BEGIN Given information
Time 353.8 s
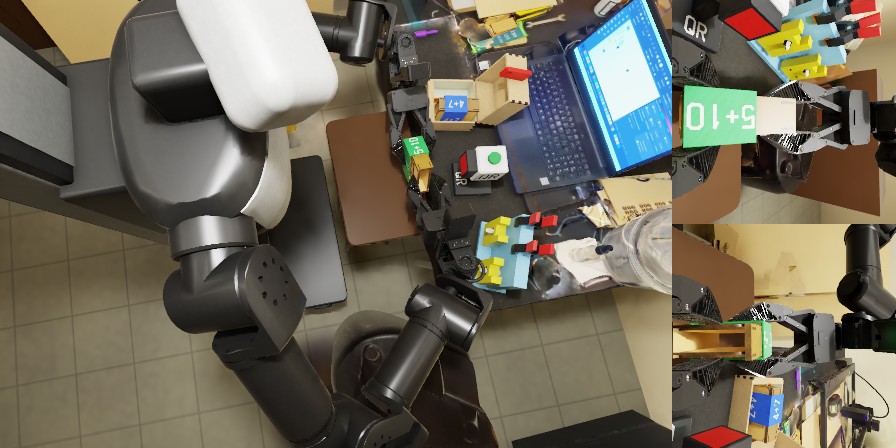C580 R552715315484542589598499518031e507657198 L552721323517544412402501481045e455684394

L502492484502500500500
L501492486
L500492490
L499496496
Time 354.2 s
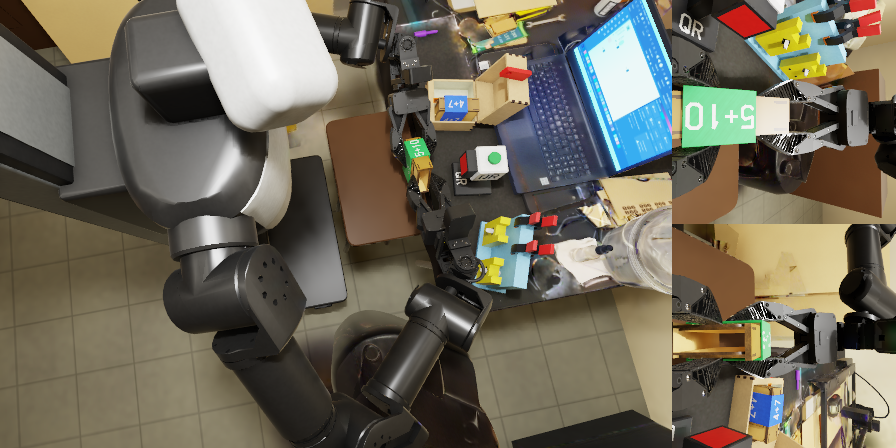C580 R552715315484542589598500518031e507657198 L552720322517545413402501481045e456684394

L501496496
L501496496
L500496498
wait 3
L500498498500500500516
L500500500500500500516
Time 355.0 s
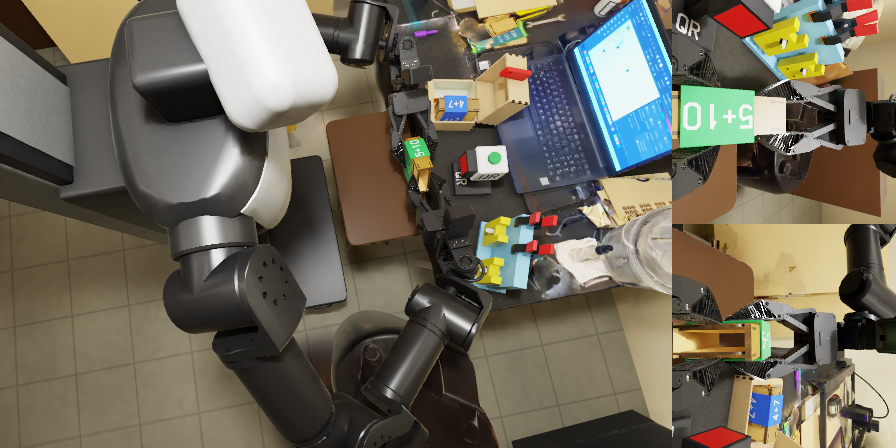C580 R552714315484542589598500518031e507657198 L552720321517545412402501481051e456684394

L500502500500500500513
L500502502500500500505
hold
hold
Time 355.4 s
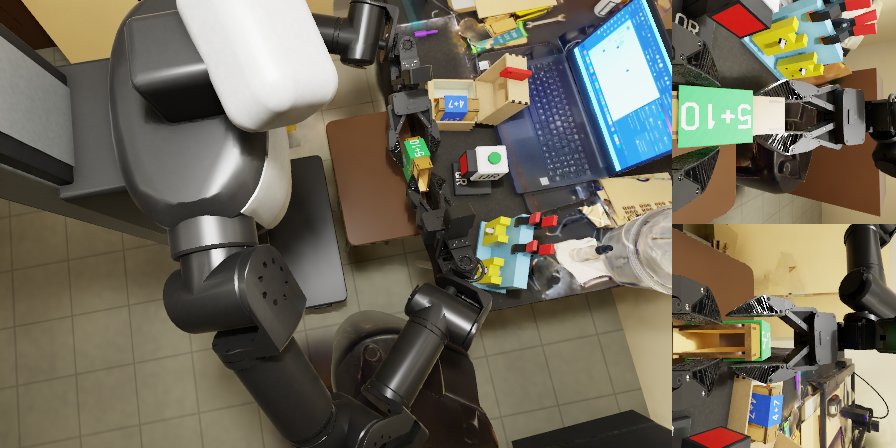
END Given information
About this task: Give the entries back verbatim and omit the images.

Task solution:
Time 353.8 s
C580 R552715315484542589598499518031e507657198 L552721323517544412402501481045e455684394

L502492484502500500500
L501492486
L500492490
L499496496
Time 354.2 s
C580 R552715315484542589598500518031e507657198 L552720322517545413402501481045e456684394

L501496496
L501496496
L500496498
wait 3
L500498498500500500516
L500500500500500500516
Time 355.0 s
C580 R552714315484542589598500518031e507657198 L552720321517545412402501481051e456684394

L500502500500500500513
L500502502500500500505
hold
hold
Time 355.4 s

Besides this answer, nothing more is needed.